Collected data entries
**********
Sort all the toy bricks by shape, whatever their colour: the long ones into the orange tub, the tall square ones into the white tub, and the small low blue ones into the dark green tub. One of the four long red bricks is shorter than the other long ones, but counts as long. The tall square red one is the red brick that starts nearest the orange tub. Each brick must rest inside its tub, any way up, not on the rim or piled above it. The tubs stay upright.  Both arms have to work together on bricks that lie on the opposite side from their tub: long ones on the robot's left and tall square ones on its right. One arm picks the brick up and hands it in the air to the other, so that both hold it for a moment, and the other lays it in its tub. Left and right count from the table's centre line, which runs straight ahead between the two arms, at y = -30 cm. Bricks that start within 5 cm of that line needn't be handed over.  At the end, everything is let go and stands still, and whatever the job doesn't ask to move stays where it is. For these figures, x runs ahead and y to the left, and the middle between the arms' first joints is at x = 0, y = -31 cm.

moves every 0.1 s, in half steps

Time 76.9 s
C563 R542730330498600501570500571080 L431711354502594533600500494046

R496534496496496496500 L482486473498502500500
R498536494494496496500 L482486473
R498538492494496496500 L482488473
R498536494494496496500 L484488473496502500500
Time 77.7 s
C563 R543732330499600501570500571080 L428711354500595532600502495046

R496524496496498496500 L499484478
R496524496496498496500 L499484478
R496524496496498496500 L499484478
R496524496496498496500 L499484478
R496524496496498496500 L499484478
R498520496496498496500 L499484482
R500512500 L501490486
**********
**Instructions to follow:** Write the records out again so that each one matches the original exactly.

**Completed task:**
Sort all the toy bricks by shape, whatever their colour: the long ones into the orange tub, the tall square ones into the white tub, and the small low blue ones into the dark green tub. One of the four long red bricks is shorter than the other long ones, but counts as long. The tall square red one is the red brick that starts nearest the orange tub. Each brick must rest inside its tub, any way up, not on the rim or piled above it. The tubs stay upright.  Both arms have to work together on bricks that lie on the opposite side from their tub: long ones on the robot's left and tall square ones on its right. One arm picks the brick up and hands it in the air to the other, so that both hold it for a moment, and the other lays it in its tub. Left and right count from the table's centre line, which runs straight ahead between the two arms, at y = -30 cm. Bricks that start within 5 cm of that line needn't be handed over.  At the end, everything is let go and stands still, and whatever the job doesn't ask to move stays where it is. For these figures, x runs ahead and y to the left, and the middle between the arms' first joints is at x = 0, y = -31 cm.

moves every 0.1 s, in half steps

Time 76.9 s
C563 R542730330498600501570500571080 L431711354502594533600500494046

R496534496496496496500 L482486473498502500500
R498536494494496496500 L482486473
R498538492494496496500 L482488473
R498536494494496496500 L484488473496502500500
Time 77.7 s
C563 R543732330499600501570500571080 L428711354500595532600502495046

R496524496496498496500 L499484478
R496524496496498496500 L499484478
R496524496496498496500 L499484478
R496524496496498496500 L499484478
R496524496496498496500 L499484478
R498520496496498496500 L499484482
R500512500 L501490486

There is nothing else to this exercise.